Sahel : si la France se tourne vers la Russie, elle pourrait trouver une oreille réceptive (Vladimir Chizhov)
(B2 - exclusif) Dans l'interview accordée à B2, l'Ambassadeur russe Vladimir Chizhov a parlé de coopération entre les Européens et son pays dans le domaine du maintien de la paix. Des propos qui méritent d'être placés à part
Parlant des mesures restrictives européennes contre la Russie, Vladimir Chizhov affirme que « les évènements » de la Crimée n'ont « pas été un motif, mais un catalyseur des évolutions négatives qui ont suivies, car nous avions perçu certains signaux négatifs bien avant ». Parmi ces signaux, il cite la coopération en matière de maintien de la paix.
— Nous avons rejoint une opération menée par l'Union européenne dans un pays, appelé le Tchad. C'était sous la présidence française en 2008, du Président Nicolas Sarkozy. Nous avons envoyé un contingent d'hélicoptères, ce qui a été très utile. Mais nous ne pouvions le faire qu'au cas par cas. Car notre Constitution prévoit que tout déploiement de forces armées à l'étranger, même s'il s'agit d'un seul officier, nécessite une décision parlementaire approuvée par le Président. Cela prend du temps. Dans le cadre de l'opération [EUFOR] Tchad, les hélicoptères n'ont pu rejoindre l'opération que lorsque celle-ci battait déjà son plein.
Nous avons donc proposé à l'Union européenne de conclure un accord-cadre qui couvrirait toutes les options possibles, comme la participation de la Russie à une opération dirigée par l'UE, la participation de l'UE à une opération dirigée par la Russie, ou la participation des deux à une opération des Nations unies. Mais l'UE a dit non, arguant qu'elle ne peut travailler que sur la base de l'adhésion de la Russie à une opération dirigée par l'Union. Il faut donc qu'il y ait un drapeau de l'UE en haut. Mais ce n'est pas suffisant pour nous.
Emmanuel Macron a récemment appelé à une sorte de nouvelle architecture pour les intérêts de sécurité entre l'UE et la Russie. Qu'en pensez-vous ?

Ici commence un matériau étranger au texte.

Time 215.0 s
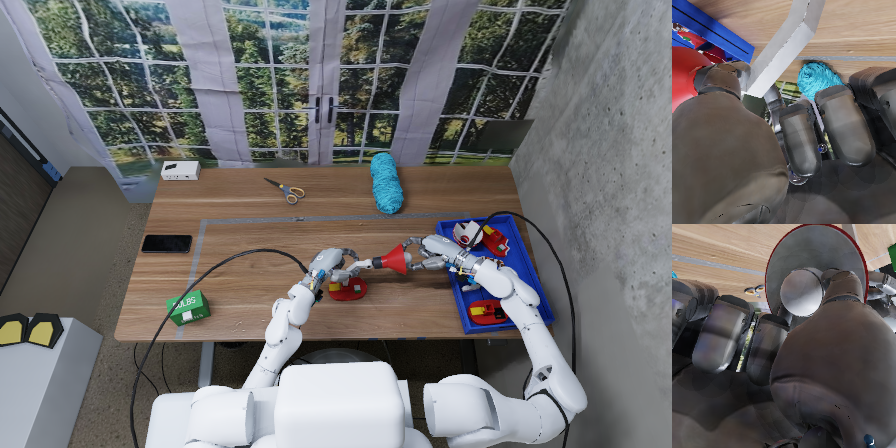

— Nous avons écouté et l'avons lue avec intérêt. Nous y sommes ouverts. En fait, nous avons entamé des discussions bilatérales avec la France, à Paris et à Moscou. Nous pouvons en discuter aussi avec l'Union européenne, mais, de ce que je comprends, les États membres ne sont pas tous d'accord...
Seriez-vous prêt à travailler avec les Européens sur les terrains où vous êtes déjà présents ? Vous êtes également présents en Libye et en RCA, bientôt au Mali...
— Dans quel sens 'nous sommes présents' ? Nous n'avons pas de troupes en Libye. Nous avons 173 conseillers militaires en République centrafricaine, sur la base d'un accord gouvernemental intérimaire avec ce pays. Et nous travaillons avec la mission de l'UE sur place.
Pas tant que ça, pour ce que j'ai entendu ...
— Peut-être l'UE souhaiterait-elle que nos hommes soient subordonnés à sa mission...
Mais alors, travailler ensemble sur ces terrains est une option ?
— Oui, bien sûr. Nous sommes ouverts.
Même au Sahel ?
— Oui, pourquoi pas. J'ai lu que la France se sent isolée au Sahel ou au Mali... seule, abandonnée par les autres. Si la France se tourne vers la Russie, elle pourrait trouver une oreille réceptive.
(Propos recueillis par Leonor Hubaut)
Entretien réalisé en anglais (et traduit par nos soins) le 28 novembre, en face-à-face dans les locaux de la mission russe auprès de l'UE. Soumis à relecture.